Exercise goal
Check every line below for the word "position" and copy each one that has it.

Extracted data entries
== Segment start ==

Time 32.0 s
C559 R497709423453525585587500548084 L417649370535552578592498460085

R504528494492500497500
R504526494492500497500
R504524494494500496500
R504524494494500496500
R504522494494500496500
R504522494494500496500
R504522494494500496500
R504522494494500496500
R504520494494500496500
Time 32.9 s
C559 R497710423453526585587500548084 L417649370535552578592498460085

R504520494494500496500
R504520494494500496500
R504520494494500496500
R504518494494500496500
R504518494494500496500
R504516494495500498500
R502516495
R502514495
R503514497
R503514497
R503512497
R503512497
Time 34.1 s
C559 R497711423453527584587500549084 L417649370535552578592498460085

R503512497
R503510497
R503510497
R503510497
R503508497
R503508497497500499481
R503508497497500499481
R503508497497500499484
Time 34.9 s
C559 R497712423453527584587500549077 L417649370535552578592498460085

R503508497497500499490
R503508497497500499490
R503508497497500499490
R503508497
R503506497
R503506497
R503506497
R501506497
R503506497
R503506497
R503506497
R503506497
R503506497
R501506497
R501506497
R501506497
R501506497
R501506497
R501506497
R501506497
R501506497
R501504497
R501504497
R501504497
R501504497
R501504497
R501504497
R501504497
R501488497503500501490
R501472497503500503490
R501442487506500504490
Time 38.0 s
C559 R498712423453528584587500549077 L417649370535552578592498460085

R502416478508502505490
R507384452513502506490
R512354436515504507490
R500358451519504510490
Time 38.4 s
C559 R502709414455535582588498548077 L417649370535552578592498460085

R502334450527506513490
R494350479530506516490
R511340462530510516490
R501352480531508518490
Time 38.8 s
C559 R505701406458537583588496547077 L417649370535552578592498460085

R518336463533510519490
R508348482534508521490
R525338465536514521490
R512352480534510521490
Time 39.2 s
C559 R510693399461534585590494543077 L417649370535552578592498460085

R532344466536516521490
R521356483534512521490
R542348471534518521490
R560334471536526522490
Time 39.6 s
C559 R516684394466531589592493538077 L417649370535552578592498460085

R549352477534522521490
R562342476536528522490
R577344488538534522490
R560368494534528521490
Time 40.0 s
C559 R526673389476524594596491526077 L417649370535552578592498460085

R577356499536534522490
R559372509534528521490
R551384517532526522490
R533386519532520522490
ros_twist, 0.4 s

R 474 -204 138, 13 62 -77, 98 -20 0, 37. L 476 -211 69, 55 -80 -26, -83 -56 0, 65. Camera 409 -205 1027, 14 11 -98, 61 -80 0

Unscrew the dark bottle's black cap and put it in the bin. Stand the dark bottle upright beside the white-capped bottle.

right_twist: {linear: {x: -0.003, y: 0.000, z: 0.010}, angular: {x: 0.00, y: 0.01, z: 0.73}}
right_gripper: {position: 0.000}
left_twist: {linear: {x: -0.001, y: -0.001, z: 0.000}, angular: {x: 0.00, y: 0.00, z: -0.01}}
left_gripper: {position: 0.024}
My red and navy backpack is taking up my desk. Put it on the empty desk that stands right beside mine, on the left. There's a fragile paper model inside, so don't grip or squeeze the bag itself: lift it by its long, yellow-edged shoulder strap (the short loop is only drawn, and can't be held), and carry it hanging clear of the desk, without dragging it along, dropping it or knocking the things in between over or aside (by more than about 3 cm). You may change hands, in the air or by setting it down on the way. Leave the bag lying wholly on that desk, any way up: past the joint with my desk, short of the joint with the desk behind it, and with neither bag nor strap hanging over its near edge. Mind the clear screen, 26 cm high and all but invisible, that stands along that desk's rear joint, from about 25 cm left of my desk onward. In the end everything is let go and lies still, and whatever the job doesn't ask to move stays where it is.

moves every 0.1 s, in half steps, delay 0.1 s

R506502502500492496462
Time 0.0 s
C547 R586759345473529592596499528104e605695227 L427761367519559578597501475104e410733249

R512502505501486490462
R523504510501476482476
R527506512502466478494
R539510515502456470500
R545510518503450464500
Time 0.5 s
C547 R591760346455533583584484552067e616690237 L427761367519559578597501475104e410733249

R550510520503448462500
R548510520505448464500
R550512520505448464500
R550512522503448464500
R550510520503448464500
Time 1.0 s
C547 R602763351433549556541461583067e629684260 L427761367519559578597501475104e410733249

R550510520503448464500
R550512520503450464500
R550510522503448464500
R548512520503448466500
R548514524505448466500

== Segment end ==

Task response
right_gripper: {position: 0.000}
left_gripper: {position: 0.024}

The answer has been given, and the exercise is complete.